DataFrameWriter

Value Members

final def !=(arg0: Any): Boolean

Definition Classes
AnyRef → Any
final def ##(): Int

Definition Classes
AnyRef → Any
final def ==(arg0: Any): Boolean

Definition Classes
AnyRef → Any
final def asInstanceOf[T0]: T0

Definition Classes
Any
def bucketBy(numBuckets: Int, colName: String, colNames: String*): DataFrameWriter

Buckets the output by the given columns.
Buckets the output by the given columns. If specified, the output is laid out on the file system similar to Hive's bucketing scheme.
This is applicable for Parquet, JSON and ORC.

Annotations
@varargs()
Since
2.0
def clone(): AnyRef

Attributes
protected[java.lang]
Definition Classes
AnyRef
Annotations
@throws( ... )
def csv(path: String): Unit

Saves the content of the DataFrame in CSV format at the specified path.
Saves the content of the DataFrame in CSV format at the specified path. This is equivalent to:
```
format("csv").save(path)
```
You can set the following CSV-specific option(s) for writing CSV files:
- sep (default ,): sets the single character as a separator for each field and value.
- quote (default "): sets the single character used for escaping quoted values where the separator can be part of the value.
- escape (default \): sets the single character used for escaping quotes inside an already quoted value.
- header (default false): writes the names of columns as the first line.
- nullValue (default empty string): sets the string representation of a null value.
- compression (default null): compression codec to use when saving to file. This can be one of the known case-insensitive shorten names (none, bzip2, gzip, lz4, snappy and deflate).
Since
2.0.0
final def eq(arg0: AnyRef): Boolean

Definition Classes
AnyRef
def equals(arg0: Any): Boolean

Definition Classes
AnyRef → Any
def finalize(): Unit

Attributes
protected[java.lang]
Definition Classes
AnyRef
Annotations
@throws( classOf[java.lang.Throwable] )
def format(source: String): DataFrameWriter

Specifies the underlying output data source.
Specifies the underlying output data source. Built-in options include "parquet", "json", etc.

Since
1.4.0
final def getClass(): Class[_]

Definition Classes
AnyRef → Any
def hashCode(): Int

Definition Classes
AnyRef → Any
def insertInto(tableName: String): Unit

Inserts the content of the DataFrame to the specified table.
Inserts the content of the DataFrame to the specified table. It requires that the schema of the DataFrame is the same as the schema of the table.
Note: Unlike saveAsTable, insertInto ignores the column names and just uses position-based resolution. For example:
```
scala> Seq((1, 2)).toDF("i", "j").write.mode("overwrite").saveAsTable("t1")
scala> Seq((3, 4)).toDF("j", "i").write.insertInto("t1")
scala> Seq((5, 6)).toDF("a", "b").write.insertInto("t1")
scala> sql("select * from t1").show
+---+---+
|  i|  j|
+---+---+
|  5|  6|
|  3|  4|
|  1|  2|
+---+---+
```
Because it inserts data to an existing table, format or options will be ignored.
Since
1.4.0
final def isInstanceOf[T0]: Boolean

Definition Classes
Any
def jdbc(url: String, table: String, connectionProperties: Properties): Unit

Saves the content of the DataFrame to a external database table via JDBC.
Saves the content of the DataFrame to a external database table via JDBC. In the case the table already exists in the external database, behavior of this function depends on the save mode, specified by the mode function (default to throwing an exception).
Don't create too many partitions in parallel on a large cluster; otherwise Spark might crash your external database systems.
url
JDBC database url of the form jdbc:subprotocol:subname
table
Name of the table in the external database.
connectionProperties
JDBC database connection arguments, a list of arbitrary string tag/value.
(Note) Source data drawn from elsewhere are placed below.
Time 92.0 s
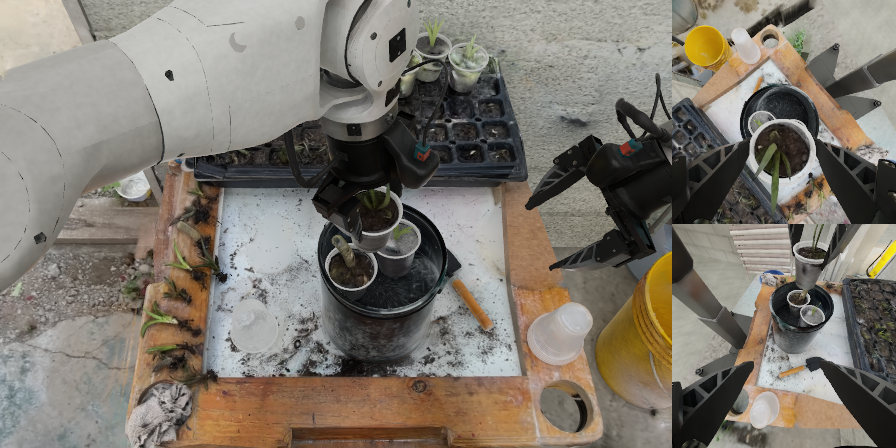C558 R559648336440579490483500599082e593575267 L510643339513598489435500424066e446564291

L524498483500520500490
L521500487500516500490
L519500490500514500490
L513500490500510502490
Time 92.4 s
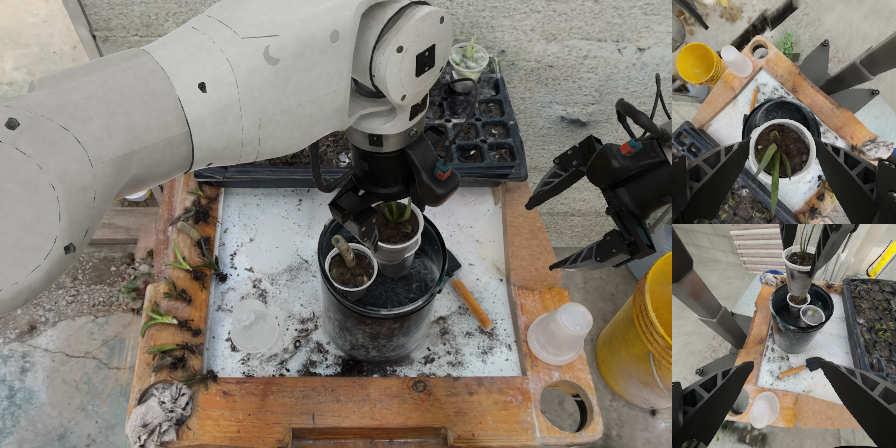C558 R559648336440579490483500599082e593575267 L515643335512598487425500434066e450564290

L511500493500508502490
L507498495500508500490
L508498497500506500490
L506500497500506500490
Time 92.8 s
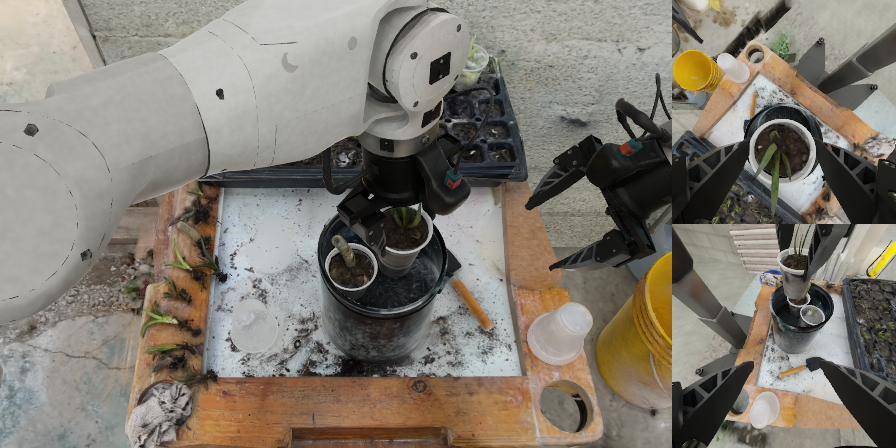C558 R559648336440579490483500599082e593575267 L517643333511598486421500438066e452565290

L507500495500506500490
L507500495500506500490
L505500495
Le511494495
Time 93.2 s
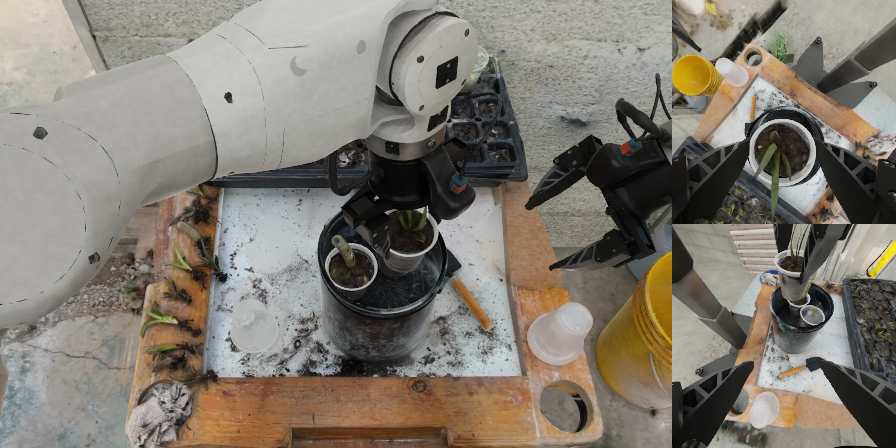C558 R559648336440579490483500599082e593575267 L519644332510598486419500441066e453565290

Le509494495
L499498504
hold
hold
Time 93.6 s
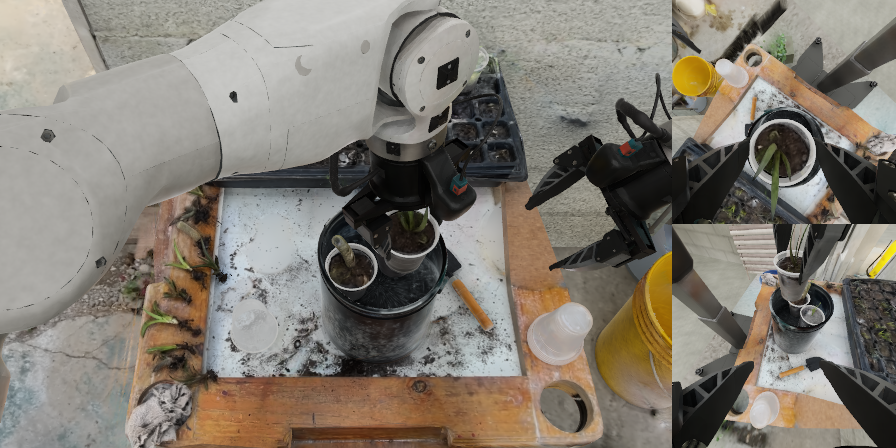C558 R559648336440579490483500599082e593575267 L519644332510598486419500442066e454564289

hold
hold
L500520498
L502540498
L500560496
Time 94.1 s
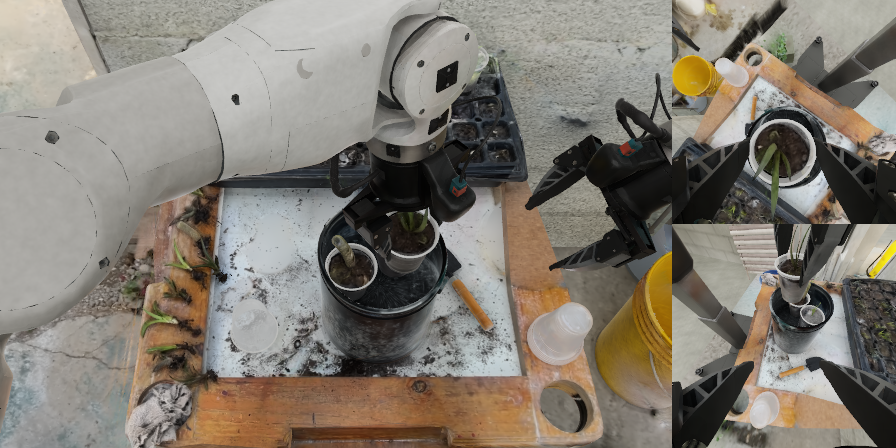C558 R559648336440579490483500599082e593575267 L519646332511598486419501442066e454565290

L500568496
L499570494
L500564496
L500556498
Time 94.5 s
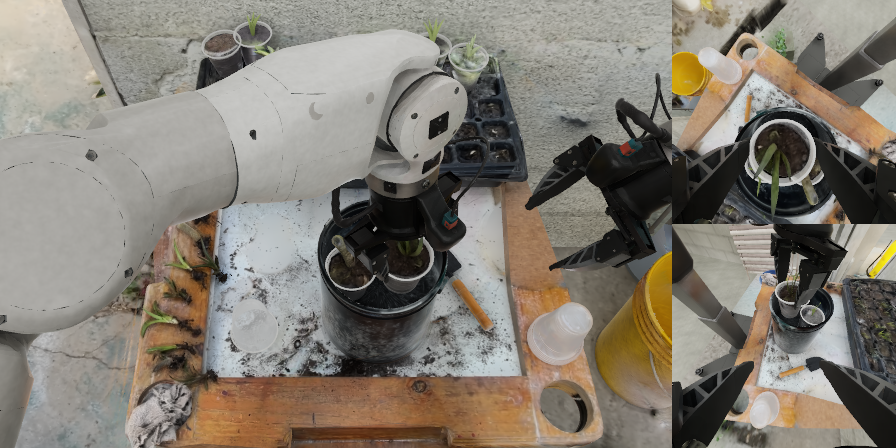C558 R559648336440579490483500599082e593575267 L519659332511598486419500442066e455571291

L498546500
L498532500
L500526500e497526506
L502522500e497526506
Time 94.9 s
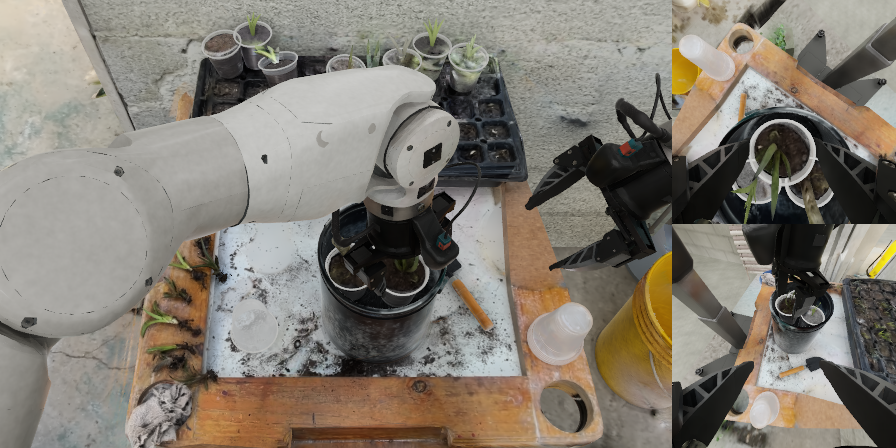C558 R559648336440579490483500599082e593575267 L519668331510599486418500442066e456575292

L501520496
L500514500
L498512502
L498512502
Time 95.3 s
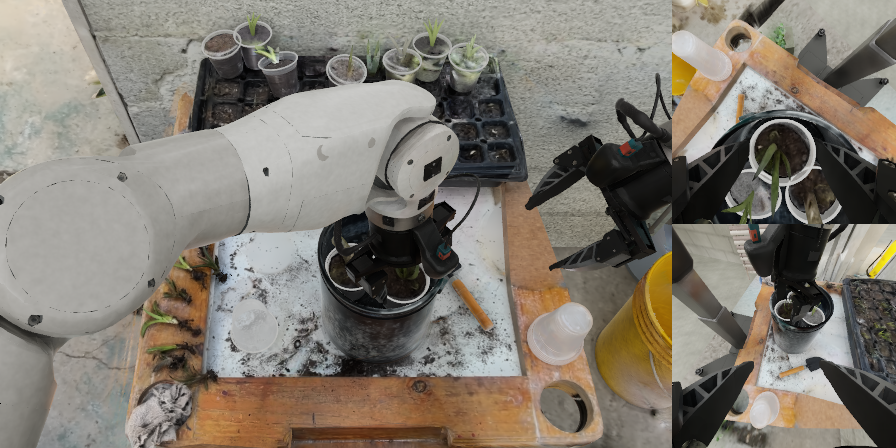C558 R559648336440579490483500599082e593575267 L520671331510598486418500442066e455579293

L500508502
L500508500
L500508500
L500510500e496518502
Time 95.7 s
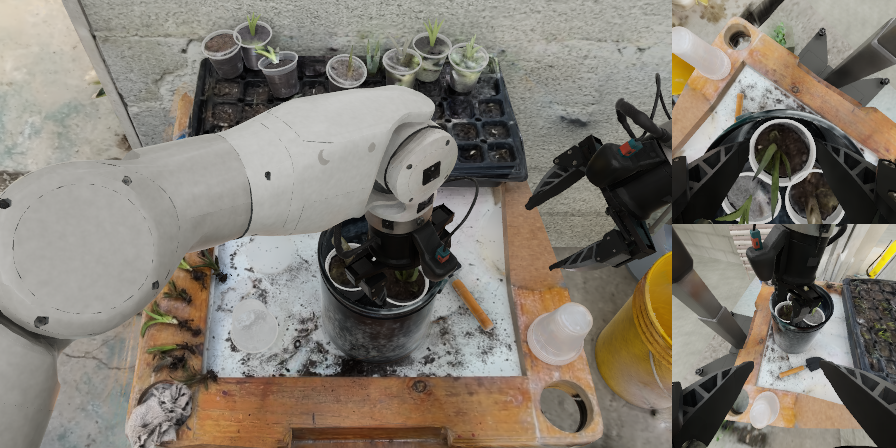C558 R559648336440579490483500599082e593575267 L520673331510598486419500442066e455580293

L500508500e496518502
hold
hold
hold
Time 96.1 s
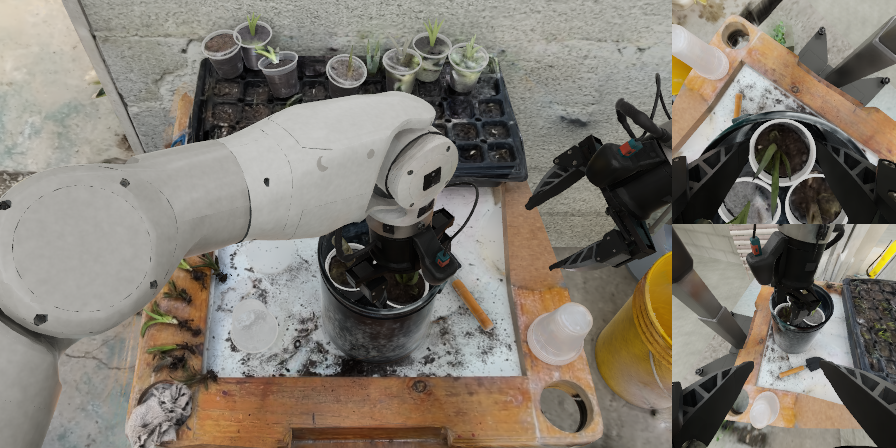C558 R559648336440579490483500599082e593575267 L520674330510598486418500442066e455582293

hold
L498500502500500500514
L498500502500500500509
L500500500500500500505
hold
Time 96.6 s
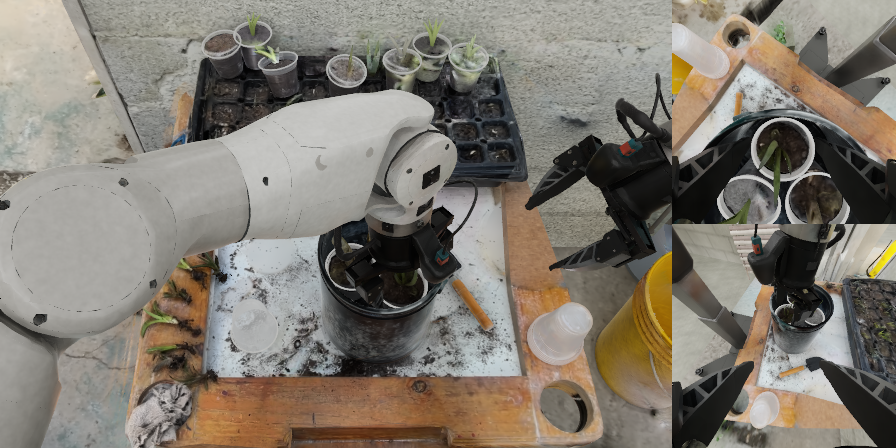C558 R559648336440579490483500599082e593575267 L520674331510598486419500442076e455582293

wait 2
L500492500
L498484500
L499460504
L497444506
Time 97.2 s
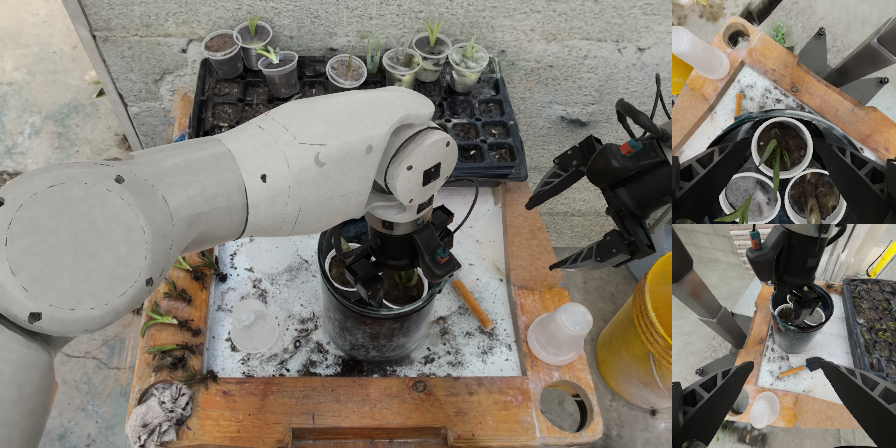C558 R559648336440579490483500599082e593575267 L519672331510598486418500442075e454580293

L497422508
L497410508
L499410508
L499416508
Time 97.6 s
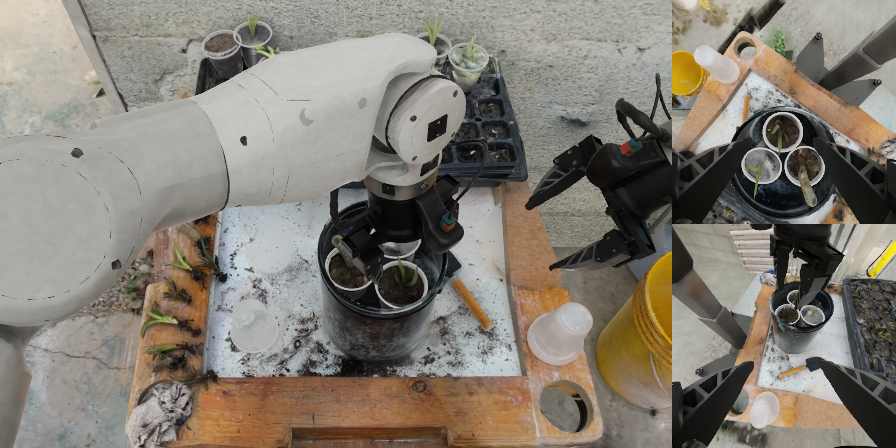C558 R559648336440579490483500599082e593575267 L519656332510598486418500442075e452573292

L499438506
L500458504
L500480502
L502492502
Normally at least a "user" and "password" property should be included.

Since
1.4.0
def json(path: String): Unit

Saves the content of the DataFrame in JSON format at the specified path.
Saves the content of the DataFrame in JSON format at the specified path. This is equivalent to:
```
format("json").save(path)
```
You can set the following JSON-specific option(s) for writing JSON files:
- compression (default null): compression codec to use when saving to file. This can be one of the known case-insensitive shorten names (none, bzip2, gzip, lz4, snappy and deflate).
Since
1.4.0
def mode(saveMode: String): DataFrameWriter

Specifies the behavior when data or table already exists.
Specifies the behavior when data or table already exists. Options include:
- overwrite: overwrite the existing data.
- append: append the data.
- ignore: ignore the operation (i.e. no-op).
- error: default option, throw an exception at runtime.
Since
1.4.0
def mode(saveMode: SaveMode): DataFrameWriter

Specifies the behavior when data or table already exists.
Specifies the behavior when data or table already exists. Options include:
- SaveMode.Overwrite: overwrite the existing data.
- SaveMode.Append: append the data.
- SaveMode.Ignore: ignore the operation (i.e. no-op).
- SaveMode.ErrorIfExists: default option, throw an exception at runtime.
Since
1.4.0
final def ne(arg0: AnyRef): Boolean

Definition Classes
AnyRef
final def notify(): Unit

Definition Classes
AnyRef
final def notifyAll(): Unit

Definition Classes
AnyRef
def option(key: String, value: Double): DataFrameWriter

Adds an output option for the underlying data source.
Adds an output option for the underlying data source.

Since
2.0.0
def option(key: String, value: Long): DataFrameWriter

Adds an output option for the underlying data source.
Adds an output option for the underlying data source.

Since
2.0.0
def option(key: String, value: Boolean): DataFrameWriter

Adds an output option for the underlying data source.
Adds an output option for the underlying data source.

Since
2.0.0
def option(key: String, value: String): DataFrameWriter

Adds an output option for the underlying data source.
Adds an output option for the underlying data source.

Since
1.4.0
def options(options: Map[String, String]): DataFrameWriter

Adds output options for the underlying data source.
Adds output options for the underlying data source.

Since
1.4.0
def options(options: Map[String, String]): DataFrameWriter

(Scala-specific) Adds output options for the underlying data source.
(Scala-specific) Adds output options for the underlying data source.

Since
1.4.0
def orc(path: String): Unit

Saves the content of the DataFrame in ORC format at the specified path.
Saves the content of the DataFrame in ORC format at the specified path. This is equivalent to:
```
format("orc").save(path)
```
You can set the following ORC-specific option(s) for writing ORC files:
- compression (default null): compression codec to use when saving to file. This can be one of the known case-insensitive shorten names(none, snappy, zlib, and lzo). This will overwrite orc.compress.
Since
1.5.0
Note
Currently, this method can only be used together with HiveContext.
def parquet(path: String): Unit

Saves the content of the DataFrame in Parquet format at the specified path.
Saves the content of the DataFrame in Parquet format at the specified path. This is equivalent to:
```
format("parquet").save(path)
```
You can set the following Parquet-specific option(s) for writing Parquet files:
- compression (default null): compression codec to use when saving to file. This can be one of the known case-insensitive shorten names(none, snappy, gzip, and lzo). This will overwrite spark.sql.parquet.compression.codec.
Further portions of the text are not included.